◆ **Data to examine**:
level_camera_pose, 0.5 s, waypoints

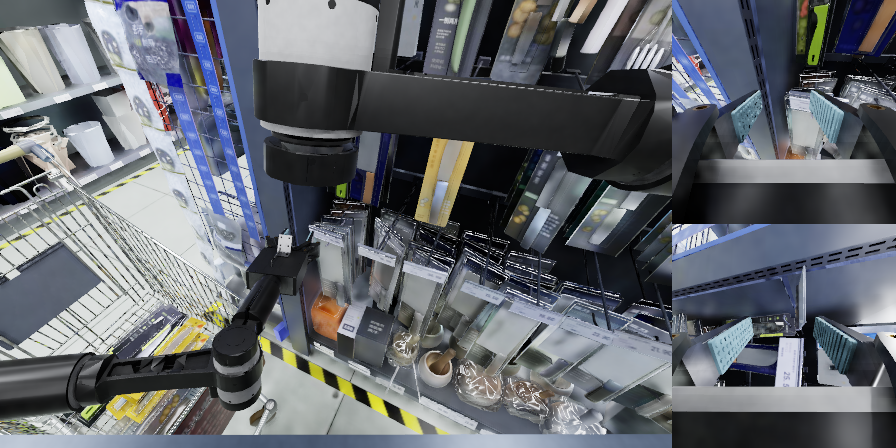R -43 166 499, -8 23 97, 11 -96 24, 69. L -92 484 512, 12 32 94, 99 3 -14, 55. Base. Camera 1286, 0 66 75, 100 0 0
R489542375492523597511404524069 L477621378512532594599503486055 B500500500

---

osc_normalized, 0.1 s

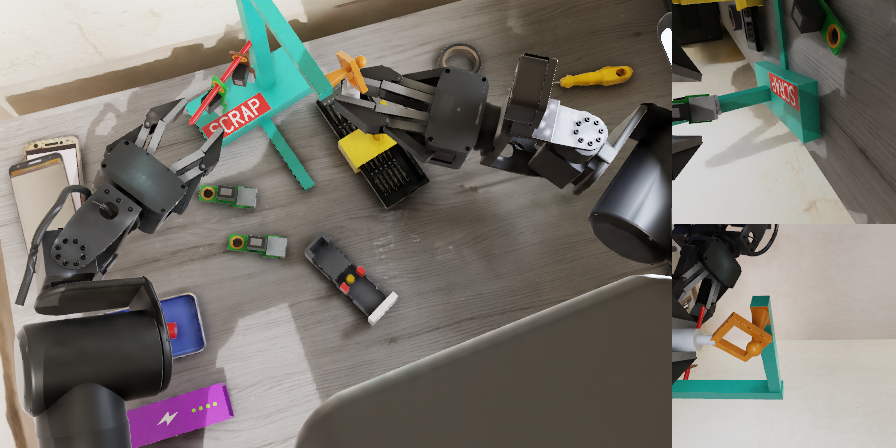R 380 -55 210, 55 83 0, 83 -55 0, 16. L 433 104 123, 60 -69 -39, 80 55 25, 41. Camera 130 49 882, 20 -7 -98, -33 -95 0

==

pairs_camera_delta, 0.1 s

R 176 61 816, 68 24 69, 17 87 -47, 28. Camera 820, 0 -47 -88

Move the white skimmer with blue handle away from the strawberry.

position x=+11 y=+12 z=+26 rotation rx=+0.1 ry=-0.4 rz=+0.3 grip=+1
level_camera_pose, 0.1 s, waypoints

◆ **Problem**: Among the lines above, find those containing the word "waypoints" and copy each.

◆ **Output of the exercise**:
level_camera_pose, 0.5 s, waypoints
level_camera_pose, 0.1 s, waypoints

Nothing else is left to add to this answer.